Screening Technique #3 - Think of the alcohol that you had your first negative drinking experience with. The one that even the thought or sight of it makes you throw up a little in your mouth. Mine would be Southern Comfort. That was difficult to write down. Okay - now that you've remembered that terrible experience, make a rule that you will never take on a friend that has this alcohol as their 'go-to' drink at a bar. Trust me, you'll be much better off in the long run.

Feel free to post comments with your own friend-screening criteria. Or you can disagree with mine. You won't change my mind on this (Kate has tried unsuccessfully for the last four years) but you can disagree if it makes you feel better.

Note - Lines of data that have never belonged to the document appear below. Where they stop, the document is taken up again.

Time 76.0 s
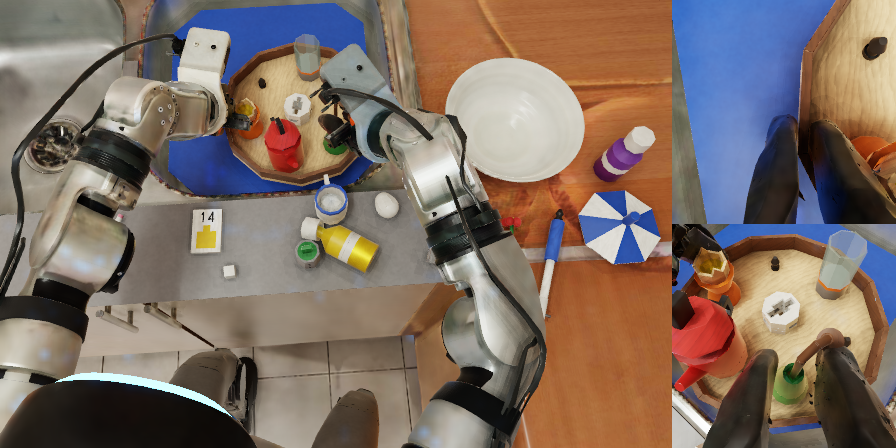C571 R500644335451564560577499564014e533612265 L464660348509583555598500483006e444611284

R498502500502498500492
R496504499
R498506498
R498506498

Oh, and my sincere apologies go out to all of the pepperoni pizza-campaigning, Blink 182-listening, Southern Comfort-drinking people out there. You know who you are. It's not too late to change your ways.


bojengle said...

I don't see how vegetarianism goes with pizza at all. what would be a clincher pizza topping? I mean just knock it out of the park.

Nate Romance said...

Jengle - The vegetarian bit is admittedly weak. We started using Google Analytics on the blog yesterday and I noticed that our site traffic has been weak in the crunchy areas of the country (Colorado, California, Pacific Northwest). I thought that using the word 'Vegetarian' a couple of times might help drive some organic search traffic. Al Gore, Trader Joes, Hybrid, Hybrid, Soy. That should help.

Zach said...

#2 I think is fantastic. For my it's Dave Matthews. Unfortunately it rules out a lot of people sometimes, but that's just the way it goes.

R. J. Talyor said...

Two comments:

1. I have not ordered pepperoni pizza since dissecting a fetal pig in biology (7th grade?). The school cafeteria pepperoni smelled too much like my dissection project. Later in the semester, we dissected a squid--writing our names in its ink with the creature's spine as a pen. Afterwards, our teacher fried up calamari (not kidding) and the 7th-grade hallway smelled like Applebee's for a week.

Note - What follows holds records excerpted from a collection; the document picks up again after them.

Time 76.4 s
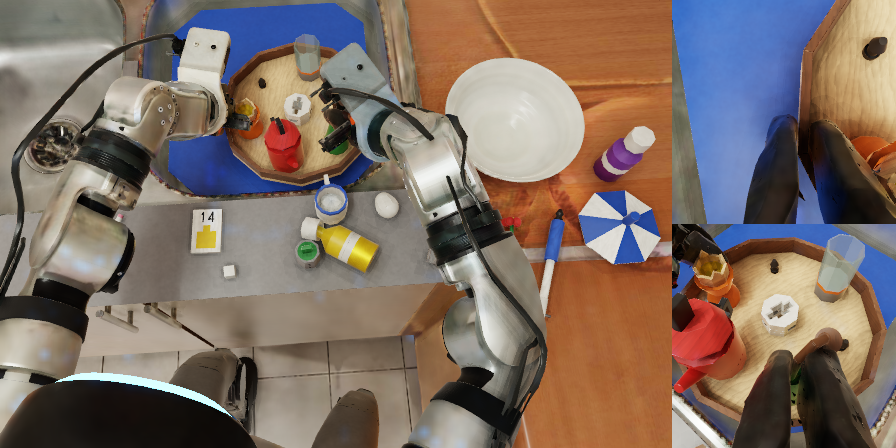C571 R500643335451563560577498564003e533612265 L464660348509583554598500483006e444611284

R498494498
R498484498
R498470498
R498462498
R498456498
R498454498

2. I like to think I invented the feta cheese, bacon & artichoke heart pizza. Ordering this gourmet-sounding topping combination from Hot Box Pizza/Pizza Express is delicious (try it), but is something near the equivalent of ordering a Kobe beef flame-broiled Whopper at BK. That said, I've never had a good meal by ordering this same topping combination at an upscale pizza joint.

Pisces75 said...

SoCo is my evil Alcohol...never again.

Al Iverson said...

I like fancy pizza toppings, but I have to admit...I love a plain pepperoni pizza. Nothing tastes better.

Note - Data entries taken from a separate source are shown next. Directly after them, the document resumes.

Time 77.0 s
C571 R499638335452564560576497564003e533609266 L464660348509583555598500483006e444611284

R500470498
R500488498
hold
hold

I had some awful pizza experiences when I was a vegetarian. I still loved pizza and it was fine, overall. All veggies was good, or sometimes I got some fake meat on it -- one place in Minneapolis did it quite well.

But, I had a few friends, who were not vegetarians, who always wanted to go out for pizza. They always wanted half meat / half no meat. Invariably, the dividing line was inexact, and I ended up with an undesired hunk of ham. Every damn time.

And there was one person I knew who absolutely had to have ham on his half of pie. Like he would die, if goodness forbid, he had a pizza without meat for once.